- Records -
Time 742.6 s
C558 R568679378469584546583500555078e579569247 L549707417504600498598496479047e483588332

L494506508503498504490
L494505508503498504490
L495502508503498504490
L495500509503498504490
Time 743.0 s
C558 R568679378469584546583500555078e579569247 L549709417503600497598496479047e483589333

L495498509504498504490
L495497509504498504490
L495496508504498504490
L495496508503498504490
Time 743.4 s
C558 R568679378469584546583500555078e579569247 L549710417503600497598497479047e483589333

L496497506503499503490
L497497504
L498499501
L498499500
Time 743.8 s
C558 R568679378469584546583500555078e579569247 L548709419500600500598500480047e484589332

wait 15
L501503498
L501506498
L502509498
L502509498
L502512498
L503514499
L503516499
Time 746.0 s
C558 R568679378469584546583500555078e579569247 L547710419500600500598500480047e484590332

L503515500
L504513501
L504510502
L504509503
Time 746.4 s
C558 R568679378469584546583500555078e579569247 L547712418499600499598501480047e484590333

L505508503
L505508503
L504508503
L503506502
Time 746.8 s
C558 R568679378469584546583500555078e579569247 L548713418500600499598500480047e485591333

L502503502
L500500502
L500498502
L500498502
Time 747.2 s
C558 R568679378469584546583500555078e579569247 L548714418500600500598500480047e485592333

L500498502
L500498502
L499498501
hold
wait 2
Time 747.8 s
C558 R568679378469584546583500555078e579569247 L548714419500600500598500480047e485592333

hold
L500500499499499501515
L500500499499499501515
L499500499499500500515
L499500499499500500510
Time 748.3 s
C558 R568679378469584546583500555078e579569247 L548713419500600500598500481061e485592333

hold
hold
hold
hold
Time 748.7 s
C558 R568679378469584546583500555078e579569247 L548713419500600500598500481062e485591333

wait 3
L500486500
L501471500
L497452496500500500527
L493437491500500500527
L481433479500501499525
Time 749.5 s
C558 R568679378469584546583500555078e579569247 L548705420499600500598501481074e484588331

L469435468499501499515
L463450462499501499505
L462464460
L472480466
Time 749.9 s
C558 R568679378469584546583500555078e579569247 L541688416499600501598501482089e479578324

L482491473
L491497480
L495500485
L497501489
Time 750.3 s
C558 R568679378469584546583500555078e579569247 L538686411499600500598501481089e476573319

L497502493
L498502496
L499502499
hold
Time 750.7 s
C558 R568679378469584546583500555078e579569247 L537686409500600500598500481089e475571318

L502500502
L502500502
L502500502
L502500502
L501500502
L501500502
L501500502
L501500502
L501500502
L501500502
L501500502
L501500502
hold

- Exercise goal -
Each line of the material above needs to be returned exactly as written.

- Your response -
Time 742.6 s
C558 R568679378469584546583500555078e579569247 L549707417504600498598496479047e483588332

L494506508503498504490
L494505508503498504490
L495502508503498504490
L495500509503498504490
Time 743.0 s
C558 R568679378469584546583500555078e579569247 L549709417503600497598496479047e483589333

L495498509504498504490
L495497509504498504490
L495496508504498504490
L495496508503498504490
Time 743.4 s
C558 R568679378469584546583500555078e579569247 L549710417503600497598497479047e483589333

L496497506503499503490
L497497504
L498499501
L498499500
Time 743.8 s
C558 R568679378469584546583500555078e579569247 L548709419500600500598500480047e484589332

wait 15
L501503498
L501506498
L502509498
L502509498
L502512498
L503514499
L503516499
Time 746.0 s
C558 R568679378469584546583500555078e579569247 L547710419500600500598500480047e484590332

L503515500
L504513501
L504510502
L504509503
Time 746.4 s
C558 R568679378469584546583500555078e579569247 L547712418499600499598501480047e484590333

L505508503
L505508503
L504508503
L503506502
Time 746.8 s
C558 R568679378469584546583500555078e579569247 L548713418500600499598500480047e485591333

L502503502
L500500502
L500498502
L500498502
Time 747.2 s
C558 R568679378469584546583500555078e579569247 L548714418500600500598500480047e485592333

L500498502
L500498502
L499498501
hold
wait 2
Time 747.8 s
C558 R568679378469584546583500555078e579569247 L548714419500600500598500480047e485592333

hold
L500500499499499501515
L500500499499499501515
L499500499499500500515
L499500499499500500510
Time 748.3 s
C558 R568679378469584546583500555078e579569247 L548713419500600500598500481061e485592333

hold
hold
hold
hold
Time 748.7 s
C558 R568679378469584546583500555078e579569247 L548713419500600500598500481062e485591333

wait 3
L500486500
L501471500
L497452496500500500527
L493437491500500500527
L481433479500501499525
Time 749.5 s
C558 R568679378469584546583500555078e579569247 L548705420499600500598501481074e484588331

L469435468499501499515
L463450462499501499505
L462464460
L472480466
Time 749.9 s
C558 R568679378469584546583500555078e579569247 L541688416499600501598501482089e479578324

L482491473
L491497480
L495500485
L497501489
Time 750.3 s
C558 R568679378469584546583500555078e579569247 L538686411499600500598501481089e476573319

L497502493
L498502496
L499502499
hold
Time 750.7 s
C558 R568679378469584546583500555078e579569247 L537686409500600500598500481089e475571318

L502500502
L502500502
L502500502
L502500502
L501500502
L501500502
L501500502
L501500502
L501500502
L501500502
L501500502
L501500502
hold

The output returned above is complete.